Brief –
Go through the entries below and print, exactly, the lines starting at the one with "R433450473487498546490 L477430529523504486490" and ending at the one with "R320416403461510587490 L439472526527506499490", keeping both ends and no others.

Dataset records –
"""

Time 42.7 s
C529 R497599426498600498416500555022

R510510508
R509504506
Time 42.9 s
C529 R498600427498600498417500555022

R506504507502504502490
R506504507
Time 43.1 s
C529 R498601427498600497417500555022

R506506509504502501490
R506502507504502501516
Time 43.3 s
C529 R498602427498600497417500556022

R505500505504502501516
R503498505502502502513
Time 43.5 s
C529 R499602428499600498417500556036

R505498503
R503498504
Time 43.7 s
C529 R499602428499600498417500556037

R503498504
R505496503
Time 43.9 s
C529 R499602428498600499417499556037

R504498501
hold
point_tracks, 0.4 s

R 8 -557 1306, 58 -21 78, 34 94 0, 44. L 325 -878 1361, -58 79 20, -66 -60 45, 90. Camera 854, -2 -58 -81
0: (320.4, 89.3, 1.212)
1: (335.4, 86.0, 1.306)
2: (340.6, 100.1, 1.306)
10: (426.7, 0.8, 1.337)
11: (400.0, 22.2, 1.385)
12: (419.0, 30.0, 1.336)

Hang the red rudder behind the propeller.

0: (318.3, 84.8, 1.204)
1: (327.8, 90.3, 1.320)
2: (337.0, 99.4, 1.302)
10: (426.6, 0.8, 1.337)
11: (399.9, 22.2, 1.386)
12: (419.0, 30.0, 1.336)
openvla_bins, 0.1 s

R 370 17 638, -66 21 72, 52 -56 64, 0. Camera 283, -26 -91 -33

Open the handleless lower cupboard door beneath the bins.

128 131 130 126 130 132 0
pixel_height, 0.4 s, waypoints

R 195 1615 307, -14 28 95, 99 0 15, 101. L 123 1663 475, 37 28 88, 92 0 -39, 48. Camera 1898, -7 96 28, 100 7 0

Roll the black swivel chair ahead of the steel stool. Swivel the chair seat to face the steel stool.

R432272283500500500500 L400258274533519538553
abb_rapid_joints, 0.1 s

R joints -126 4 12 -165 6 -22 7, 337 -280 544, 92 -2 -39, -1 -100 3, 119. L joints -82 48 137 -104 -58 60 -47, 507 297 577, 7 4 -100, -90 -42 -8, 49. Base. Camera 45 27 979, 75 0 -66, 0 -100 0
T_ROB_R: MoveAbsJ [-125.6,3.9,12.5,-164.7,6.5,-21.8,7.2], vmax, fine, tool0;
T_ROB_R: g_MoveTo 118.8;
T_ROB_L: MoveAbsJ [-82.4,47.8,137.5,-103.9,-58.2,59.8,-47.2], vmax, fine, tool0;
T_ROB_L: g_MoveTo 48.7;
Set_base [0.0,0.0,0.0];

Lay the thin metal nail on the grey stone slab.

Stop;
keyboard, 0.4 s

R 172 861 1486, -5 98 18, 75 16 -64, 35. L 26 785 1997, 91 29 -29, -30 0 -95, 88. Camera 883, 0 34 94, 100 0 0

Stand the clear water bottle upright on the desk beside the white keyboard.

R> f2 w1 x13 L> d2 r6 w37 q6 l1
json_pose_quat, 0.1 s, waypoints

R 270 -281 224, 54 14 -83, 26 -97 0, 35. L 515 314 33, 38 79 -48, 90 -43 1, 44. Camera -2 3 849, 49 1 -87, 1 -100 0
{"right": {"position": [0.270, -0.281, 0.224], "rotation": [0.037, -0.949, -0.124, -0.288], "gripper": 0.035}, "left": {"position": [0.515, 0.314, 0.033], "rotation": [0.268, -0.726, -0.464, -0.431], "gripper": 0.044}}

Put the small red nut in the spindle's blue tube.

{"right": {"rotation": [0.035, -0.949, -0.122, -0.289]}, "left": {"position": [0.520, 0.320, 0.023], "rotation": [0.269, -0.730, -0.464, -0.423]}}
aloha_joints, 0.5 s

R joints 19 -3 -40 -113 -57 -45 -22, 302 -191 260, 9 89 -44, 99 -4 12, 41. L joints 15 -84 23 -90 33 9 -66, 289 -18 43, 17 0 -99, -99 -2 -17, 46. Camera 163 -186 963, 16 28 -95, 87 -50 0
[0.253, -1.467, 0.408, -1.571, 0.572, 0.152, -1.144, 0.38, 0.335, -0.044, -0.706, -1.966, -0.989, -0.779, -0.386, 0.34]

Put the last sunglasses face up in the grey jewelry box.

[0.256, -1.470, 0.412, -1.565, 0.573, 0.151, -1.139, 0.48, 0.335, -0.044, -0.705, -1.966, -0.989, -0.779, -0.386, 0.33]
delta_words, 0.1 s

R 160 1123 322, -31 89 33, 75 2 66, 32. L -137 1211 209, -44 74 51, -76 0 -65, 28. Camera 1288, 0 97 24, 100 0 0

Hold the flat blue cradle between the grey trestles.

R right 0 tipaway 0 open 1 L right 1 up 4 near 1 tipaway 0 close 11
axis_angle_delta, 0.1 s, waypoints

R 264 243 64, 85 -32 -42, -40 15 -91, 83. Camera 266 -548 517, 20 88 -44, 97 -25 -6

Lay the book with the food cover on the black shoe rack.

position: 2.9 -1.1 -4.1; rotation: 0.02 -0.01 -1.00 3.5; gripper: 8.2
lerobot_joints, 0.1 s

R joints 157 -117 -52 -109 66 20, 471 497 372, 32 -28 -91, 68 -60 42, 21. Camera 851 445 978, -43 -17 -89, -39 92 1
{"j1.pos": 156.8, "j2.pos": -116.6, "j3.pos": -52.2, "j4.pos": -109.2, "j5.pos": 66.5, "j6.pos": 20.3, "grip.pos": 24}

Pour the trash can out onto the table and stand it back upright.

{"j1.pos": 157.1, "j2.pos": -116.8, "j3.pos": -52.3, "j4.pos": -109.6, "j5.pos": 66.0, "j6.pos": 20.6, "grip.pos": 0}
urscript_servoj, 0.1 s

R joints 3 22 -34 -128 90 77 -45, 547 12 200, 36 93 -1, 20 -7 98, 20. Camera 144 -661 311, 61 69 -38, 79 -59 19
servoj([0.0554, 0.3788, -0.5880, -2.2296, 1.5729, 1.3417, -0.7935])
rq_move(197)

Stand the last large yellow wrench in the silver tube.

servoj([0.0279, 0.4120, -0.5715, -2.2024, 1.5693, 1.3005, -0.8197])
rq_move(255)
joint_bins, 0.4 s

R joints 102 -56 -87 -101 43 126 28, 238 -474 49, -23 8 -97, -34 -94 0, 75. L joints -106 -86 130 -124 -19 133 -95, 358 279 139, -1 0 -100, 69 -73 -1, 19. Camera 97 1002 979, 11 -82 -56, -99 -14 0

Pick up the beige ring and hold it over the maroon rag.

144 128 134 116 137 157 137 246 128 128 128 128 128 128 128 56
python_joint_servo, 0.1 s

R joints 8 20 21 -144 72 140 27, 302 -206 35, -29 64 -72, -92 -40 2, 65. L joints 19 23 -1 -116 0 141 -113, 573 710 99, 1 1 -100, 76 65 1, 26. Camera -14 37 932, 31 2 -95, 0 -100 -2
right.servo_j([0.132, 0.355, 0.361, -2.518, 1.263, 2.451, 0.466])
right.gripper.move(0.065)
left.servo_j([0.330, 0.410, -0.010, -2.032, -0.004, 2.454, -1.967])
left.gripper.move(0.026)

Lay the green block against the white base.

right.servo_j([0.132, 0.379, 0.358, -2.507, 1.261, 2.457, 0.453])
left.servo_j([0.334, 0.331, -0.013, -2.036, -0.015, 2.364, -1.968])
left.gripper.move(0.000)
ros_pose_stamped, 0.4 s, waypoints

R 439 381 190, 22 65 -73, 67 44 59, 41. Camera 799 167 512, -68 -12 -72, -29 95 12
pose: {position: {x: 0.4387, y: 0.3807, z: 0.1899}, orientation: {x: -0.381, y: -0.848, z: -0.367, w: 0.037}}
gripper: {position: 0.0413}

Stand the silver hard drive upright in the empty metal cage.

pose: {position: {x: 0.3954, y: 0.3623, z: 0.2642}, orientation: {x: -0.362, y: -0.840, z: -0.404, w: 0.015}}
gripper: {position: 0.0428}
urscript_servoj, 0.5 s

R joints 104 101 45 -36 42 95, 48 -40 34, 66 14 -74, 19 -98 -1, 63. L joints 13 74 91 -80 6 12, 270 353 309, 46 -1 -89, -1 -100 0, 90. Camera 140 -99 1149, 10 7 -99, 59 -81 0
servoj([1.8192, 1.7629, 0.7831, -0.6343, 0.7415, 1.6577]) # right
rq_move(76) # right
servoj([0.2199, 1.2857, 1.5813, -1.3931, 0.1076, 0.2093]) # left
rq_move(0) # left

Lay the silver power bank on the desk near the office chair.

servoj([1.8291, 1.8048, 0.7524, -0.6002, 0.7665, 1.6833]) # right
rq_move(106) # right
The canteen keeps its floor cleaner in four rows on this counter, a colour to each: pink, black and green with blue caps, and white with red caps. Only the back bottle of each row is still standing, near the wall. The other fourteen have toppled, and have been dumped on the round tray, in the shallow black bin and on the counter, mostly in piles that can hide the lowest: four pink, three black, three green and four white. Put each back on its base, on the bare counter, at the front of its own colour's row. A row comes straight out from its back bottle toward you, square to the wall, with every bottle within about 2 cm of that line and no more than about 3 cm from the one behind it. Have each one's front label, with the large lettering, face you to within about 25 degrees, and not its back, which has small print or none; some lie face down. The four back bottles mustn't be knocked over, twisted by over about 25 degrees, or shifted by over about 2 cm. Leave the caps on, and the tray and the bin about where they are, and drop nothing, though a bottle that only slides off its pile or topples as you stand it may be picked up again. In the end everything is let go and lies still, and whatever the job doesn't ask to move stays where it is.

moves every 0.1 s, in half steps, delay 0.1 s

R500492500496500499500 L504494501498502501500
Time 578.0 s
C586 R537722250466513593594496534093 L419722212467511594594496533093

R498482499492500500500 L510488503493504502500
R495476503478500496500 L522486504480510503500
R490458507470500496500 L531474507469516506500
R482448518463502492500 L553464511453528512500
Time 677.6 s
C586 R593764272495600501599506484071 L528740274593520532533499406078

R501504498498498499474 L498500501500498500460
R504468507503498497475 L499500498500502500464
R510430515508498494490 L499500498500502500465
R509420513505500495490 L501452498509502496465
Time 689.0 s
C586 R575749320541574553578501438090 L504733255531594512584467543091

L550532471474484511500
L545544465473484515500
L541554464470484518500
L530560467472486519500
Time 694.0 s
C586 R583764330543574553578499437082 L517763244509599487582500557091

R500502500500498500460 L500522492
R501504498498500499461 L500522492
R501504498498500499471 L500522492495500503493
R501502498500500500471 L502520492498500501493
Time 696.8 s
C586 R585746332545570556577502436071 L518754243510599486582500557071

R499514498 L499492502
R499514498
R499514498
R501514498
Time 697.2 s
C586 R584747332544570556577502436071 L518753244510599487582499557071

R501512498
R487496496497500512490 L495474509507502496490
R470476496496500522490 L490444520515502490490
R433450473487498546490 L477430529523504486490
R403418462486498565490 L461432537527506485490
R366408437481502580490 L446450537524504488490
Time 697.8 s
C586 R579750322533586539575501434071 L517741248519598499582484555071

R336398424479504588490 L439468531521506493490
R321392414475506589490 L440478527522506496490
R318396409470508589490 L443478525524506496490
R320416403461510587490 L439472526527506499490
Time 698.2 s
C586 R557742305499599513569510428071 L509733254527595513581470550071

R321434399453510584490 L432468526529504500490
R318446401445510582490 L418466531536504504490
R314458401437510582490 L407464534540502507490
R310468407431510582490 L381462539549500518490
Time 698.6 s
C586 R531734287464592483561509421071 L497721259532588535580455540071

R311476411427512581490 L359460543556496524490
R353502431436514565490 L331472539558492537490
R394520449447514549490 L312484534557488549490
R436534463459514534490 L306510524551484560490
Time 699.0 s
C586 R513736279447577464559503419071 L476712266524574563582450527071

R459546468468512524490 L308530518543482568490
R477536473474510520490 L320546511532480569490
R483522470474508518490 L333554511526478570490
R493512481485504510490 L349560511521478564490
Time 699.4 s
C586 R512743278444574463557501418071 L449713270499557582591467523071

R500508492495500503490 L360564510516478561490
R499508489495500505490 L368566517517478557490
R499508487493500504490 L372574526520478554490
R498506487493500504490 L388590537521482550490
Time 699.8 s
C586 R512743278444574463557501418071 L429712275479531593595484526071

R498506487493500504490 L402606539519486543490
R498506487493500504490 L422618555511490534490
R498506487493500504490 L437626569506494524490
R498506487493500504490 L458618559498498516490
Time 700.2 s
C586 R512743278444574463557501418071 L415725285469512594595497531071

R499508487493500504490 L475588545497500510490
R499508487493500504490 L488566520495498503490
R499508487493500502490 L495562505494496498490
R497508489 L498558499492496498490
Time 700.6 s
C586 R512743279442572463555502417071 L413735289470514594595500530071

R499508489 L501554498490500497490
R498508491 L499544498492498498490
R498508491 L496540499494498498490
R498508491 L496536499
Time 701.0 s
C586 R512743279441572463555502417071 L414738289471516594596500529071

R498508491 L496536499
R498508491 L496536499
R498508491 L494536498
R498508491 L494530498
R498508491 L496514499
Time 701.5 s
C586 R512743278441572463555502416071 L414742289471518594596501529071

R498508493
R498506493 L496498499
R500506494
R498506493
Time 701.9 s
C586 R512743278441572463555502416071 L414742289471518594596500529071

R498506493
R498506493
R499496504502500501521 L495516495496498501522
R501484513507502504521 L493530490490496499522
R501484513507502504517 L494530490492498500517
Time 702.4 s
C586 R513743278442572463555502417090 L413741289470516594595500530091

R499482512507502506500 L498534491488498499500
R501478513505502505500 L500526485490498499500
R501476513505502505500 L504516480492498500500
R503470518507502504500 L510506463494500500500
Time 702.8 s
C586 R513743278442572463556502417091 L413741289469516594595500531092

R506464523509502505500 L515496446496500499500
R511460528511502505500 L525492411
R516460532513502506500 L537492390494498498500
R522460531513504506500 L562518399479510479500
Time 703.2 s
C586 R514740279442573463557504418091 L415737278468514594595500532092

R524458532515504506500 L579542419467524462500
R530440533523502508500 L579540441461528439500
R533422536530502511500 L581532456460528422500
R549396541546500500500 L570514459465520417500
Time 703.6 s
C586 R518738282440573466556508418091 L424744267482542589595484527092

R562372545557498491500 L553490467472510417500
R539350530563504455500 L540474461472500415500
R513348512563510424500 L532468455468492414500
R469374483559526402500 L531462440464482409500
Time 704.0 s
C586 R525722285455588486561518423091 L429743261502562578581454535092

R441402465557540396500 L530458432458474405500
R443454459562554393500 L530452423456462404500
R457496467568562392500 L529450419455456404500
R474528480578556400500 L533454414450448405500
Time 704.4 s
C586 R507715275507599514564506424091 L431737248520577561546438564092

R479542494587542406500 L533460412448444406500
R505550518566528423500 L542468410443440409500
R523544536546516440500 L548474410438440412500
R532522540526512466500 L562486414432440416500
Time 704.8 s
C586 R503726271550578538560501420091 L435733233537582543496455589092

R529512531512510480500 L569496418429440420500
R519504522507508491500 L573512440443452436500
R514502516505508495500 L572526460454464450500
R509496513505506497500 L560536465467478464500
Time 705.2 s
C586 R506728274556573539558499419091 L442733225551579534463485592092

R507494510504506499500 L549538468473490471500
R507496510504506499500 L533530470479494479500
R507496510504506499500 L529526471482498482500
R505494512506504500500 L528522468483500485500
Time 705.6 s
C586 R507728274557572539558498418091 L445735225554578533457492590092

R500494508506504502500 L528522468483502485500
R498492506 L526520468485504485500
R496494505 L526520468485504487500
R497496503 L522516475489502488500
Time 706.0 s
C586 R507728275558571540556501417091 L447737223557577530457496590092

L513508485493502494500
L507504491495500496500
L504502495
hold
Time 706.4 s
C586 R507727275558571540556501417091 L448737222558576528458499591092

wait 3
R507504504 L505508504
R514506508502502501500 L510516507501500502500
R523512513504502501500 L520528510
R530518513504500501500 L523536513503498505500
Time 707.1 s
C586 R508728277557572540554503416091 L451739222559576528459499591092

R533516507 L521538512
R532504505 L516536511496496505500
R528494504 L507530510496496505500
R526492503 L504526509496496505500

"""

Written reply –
R433450473487498546490 L477430529523504486490
R403418462486498565490 L461432537527506485490
R366408437481502580490 L446450537524504488490
Time 697.8 s
C586 R579750322533586539575501434071 L517741248519598499582484555071

R336398424479504588490 L439468531521506493490
R321392414475506589490 L440478527522506496490
R318396409470508589490 L443478525524506496490
R320416403461510587490 L439472526527506499490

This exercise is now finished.